In the course of the methodological considerations for this study, an exploratory small holistic case study on the climate change effects on the Pacific Islands has been applied. The aim of the case study was to obtain a “representative sample” and to display “a causal process within the […] case will illustrate some causal factor that is applicable to other (deviant) cases (Seawright & Gerring, 2008, pp. 296-302) The causal process in this case study is that environmental change affects populations and their decision to migrate and become cross-border displaced.
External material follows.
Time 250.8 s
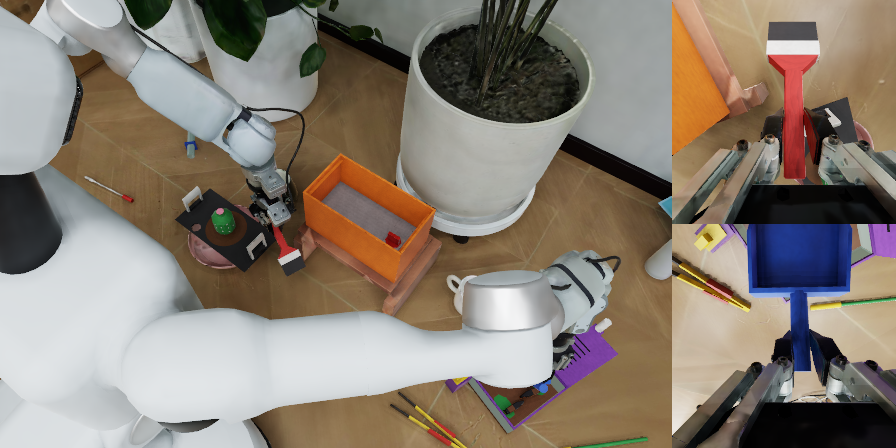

The following criteria have been included, namely:

1. environmental change affects populations directly 2. environmental change affects other drivers of migration 3. environmental changes will lead to cross-border migration

4. environmentally forced migrants are in need of international (community) relocation and resettlement

5. those migrants are now without international assistance or (legal) protection 6. this can result in other legal problems regarding, for example, statehood

3.1.3 Justification of research design

Therefore, the chosen research design (inductive, explorative and qualitative) has been used to understand the problem of environmentally forced migrations, the correlation and casualization between environmental change and cross-border displacement, their exclusion in international law, the need for protection and the variety of strategies that could be used before, during and after a phase. In addition, the exploratory case study has assisted the author to “directly observing a social phenomenon in its raw form”, which helped the author to examine the data from literature review in a specific context (Yin, 2003, p. 6). The case study also exemplifies the urgency of legal recognition / protection to this people.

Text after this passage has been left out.